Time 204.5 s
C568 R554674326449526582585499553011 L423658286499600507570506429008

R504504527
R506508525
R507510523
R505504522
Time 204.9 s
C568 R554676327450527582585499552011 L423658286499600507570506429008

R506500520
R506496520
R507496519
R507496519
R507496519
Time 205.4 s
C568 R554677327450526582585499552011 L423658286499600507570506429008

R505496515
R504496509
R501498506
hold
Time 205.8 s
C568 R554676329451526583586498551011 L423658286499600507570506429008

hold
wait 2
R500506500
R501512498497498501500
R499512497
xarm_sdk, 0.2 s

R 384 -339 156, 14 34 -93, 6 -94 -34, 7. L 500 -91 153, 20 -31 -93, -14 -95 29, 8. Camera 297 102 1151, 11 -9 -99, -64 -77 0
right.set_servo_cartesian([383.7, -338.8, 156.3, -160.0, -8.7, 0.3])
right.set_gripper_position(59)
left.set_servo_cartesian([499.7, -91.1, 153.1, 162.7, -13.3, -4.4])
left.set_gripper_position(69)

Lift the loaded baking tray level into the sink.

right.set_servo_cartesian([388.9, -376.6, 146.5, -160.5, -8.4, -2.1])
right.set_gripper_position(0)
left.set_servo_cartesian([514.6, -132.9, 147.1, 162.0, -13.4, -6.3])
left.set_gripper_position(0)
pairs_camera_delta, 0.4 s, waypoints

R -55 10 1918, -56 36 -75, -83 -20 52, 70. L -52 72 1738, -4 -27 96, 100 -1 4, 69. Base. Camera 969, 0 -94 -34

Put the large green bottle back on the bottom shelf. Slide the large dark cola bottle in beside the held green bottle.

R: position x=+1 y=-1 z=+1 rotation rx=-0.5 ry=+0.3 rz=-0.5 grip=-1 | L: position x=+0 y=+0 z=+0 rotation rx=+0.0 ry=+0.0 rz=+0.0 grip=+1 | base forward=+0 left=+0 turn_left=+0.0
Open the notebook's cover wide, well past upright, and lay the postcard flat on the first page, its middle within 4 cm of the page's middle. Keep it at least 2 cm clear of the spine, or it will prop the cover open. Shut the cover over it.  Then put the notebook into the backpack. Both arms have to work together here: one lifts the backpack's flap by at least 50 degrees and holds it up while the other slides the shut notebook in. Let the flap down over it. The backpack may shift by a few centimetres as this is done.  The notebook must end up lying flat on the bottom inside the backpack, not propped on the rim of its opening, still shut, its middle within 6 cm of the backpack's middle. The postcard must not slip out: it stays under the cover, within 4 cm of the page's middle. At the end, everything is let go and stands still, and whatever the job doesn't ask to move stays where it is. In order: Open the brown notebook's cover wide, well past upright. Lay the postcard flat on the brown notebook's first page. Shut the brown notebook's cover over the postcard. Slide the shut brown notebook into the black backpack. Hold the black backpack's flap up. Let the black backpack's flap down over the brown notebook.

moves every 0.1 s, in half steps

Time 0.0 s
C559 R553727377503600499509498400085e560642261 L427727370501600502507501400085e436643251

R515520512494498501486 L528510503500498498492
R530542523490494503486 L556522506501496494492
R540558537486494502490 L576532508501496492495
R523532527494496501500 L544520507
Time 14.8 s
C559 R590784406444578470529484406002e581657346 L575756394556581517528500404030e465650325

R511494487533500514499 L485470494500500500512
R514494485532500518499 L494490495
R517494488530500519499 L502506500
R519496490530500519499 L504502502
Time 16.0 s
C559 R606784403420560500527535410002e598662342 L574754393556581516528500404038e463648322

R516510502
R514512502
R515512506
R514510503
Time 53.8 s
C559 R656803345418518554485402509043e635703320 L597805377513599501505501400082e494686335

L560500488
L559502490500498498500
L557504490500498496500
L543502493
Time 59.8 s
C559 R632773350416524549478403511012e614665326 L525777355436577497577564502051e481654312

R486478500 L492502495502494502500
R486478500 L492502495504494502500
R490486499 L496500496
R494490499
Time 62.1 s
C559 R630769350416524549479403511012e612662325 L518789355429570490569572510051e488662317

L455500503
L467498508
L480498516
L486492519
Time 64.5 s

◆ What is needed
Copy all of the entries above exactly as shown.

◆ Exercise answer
Time 204.5 s
C568 R554674326449526582585499553011 L423658286499600507570506429008

R504504527
R506508525
R507510523
R505504522
Time 204.9 s
C568 R554676327450527582585499552011 L423658286499600507570506429008

R506500520
R506496520
R507496519
R507496519
R507496519
Time 205.4 s
C568 R554677327450526582585499552011 L423658286499600507570506429008

R505496515
R504496509
R501498506
hold
Time 205.8 s
C568 R554676329451526583586498551011 L423658286499600507570506429008

hold
wait 2
R500506500
R501512498497498501500
R499512497
xarm_sdk, 0.2 s

R 384 -339 156, 14 34 -93, 6 -94 -34, 7. L 500 -91 153, 20 -31 -93, -14 -95 29, 8. Camera 297 102 1151, 11 -9 -99, -64 -77 0
right.set_servo_cartesian([383.7, -338.8, 156.3, -160.0, -8.7, 0.3])
right.set_gripper_position(59)
left.set_servo_cartesian([499.7, -91.1, 153.1, 162.7, -13.3, -4.4])
left.set_gripper_position(69)

Lift the loaded baking tray level into the sink.

right.set_servo_cartesian([388.9, -376.6, 146.5, -160.5, -8.4, -2.1])
right.set_gripper_position(0)
left.set_servo_cartesian([514.6, -132.9, 147.1, 162.0, -13.4, -6.3])
left.set_gripper_position(0)
pairs_camera_delta, 0.4 s, waypoints

R -55 10 1918, -56 36 -75, -83 -20 52, 70. L -52 72 1738, -4 -27 96, 100 -1 4, 69. Base. Camera 969, 0 -94 -34

Put the large green bottle back on the bottom shelf. Slide the large dark cola bottle in beside the held green bottle.

R: position x=+1 y=-1 z=+1 rotation rx=-0.5 ry=+0.3 rz=-0.5 grip=-1 | L: position x=+0 y=+0 z=+0 rotation rx=+0.0 ry=+0.0 rz=+0.0 grip=+1 | base forward=+0 left=+0 turn_left=+0.0
Open the notebook's cover wide, well past upright, and lay the postcard flat on the first page, its middle within 4 cm of the page's middle. Keep it at least 2 cm clear of the spine, or it will prop the cover open. Shut the cover over it.  Then put the notebook into the backpack. Both arms have to work together here: one lifts the backpack's flap by at least 50 degrees and holds it up while the other slides the shut notebook in. Let the flap down over it. The backpack may shift by a few centimetres as this is done.  The notebook must end up lying flat on the bottom inside the backpack, not propped on the rim of its opening, still shut, its middle within 6 cm of the backpack's middle. The postcard must not slip out: it stays under the cover, within 4 cm of the page's middle. At the end, everything is let go and stands still, and whatever the job doesn't ask to move stays where it is. In order: Open the brown notebook's cover wide, well past upright. Lay the postcard flat on the brown notebook's first page. Shut the brown notebook's cover over the postcard. Slide the shut brown notebook into the black backpack. Hold the black backpack's flap up. Let the black backpack's flap down over the brown notebook.

moves every 0.1 s, in half steps

Time 0.0 s
C559 R553727377503600499509498400085e560642261 L427727370501600502507501400085e436643251

R515520512494498501486 L528510503500498498492
R530542523490494503486 L556522506501496494492
R540558537486494502490 L576532508501496492495
R523532527494496501500 L544520507
Time 14.8 s
C559 R590784406444578470529484406002e581657346 L575756394556581517528500404030e465650325

R511494487533500514499 L485470494500500500512
R514494485532500518499 L494490495
R517494488530500519499 L502506500
R519496490530500519499 L504502502
Time 16.0 s
C559 R606784403420560500527535410002e598662342 L574754393556581516528500404038e463648322

R516510502
R514512502
R515512506
R514510503
Time 53.8 s
C559 R656803345418518554485402509043e635703320 L597805377513599501505501400082e494686335

L560500488
L559502490500498498500
L557504490500498496500
L543502493
Time 59.8 s
C559 R632773350416524549478403511012e614665326 L525777355436577497577564502051e481654312

R486478500 L492502495502494502500
R486478500 L492502495504494502500
R490486499 L496500496
R494490499
Time 62.1 s
C559 R630769350416524549479403511012e612662325 L518789355429570490569572510051e488662317

L455500503
L467498508
L480498516
L486492519
Time 64.5 s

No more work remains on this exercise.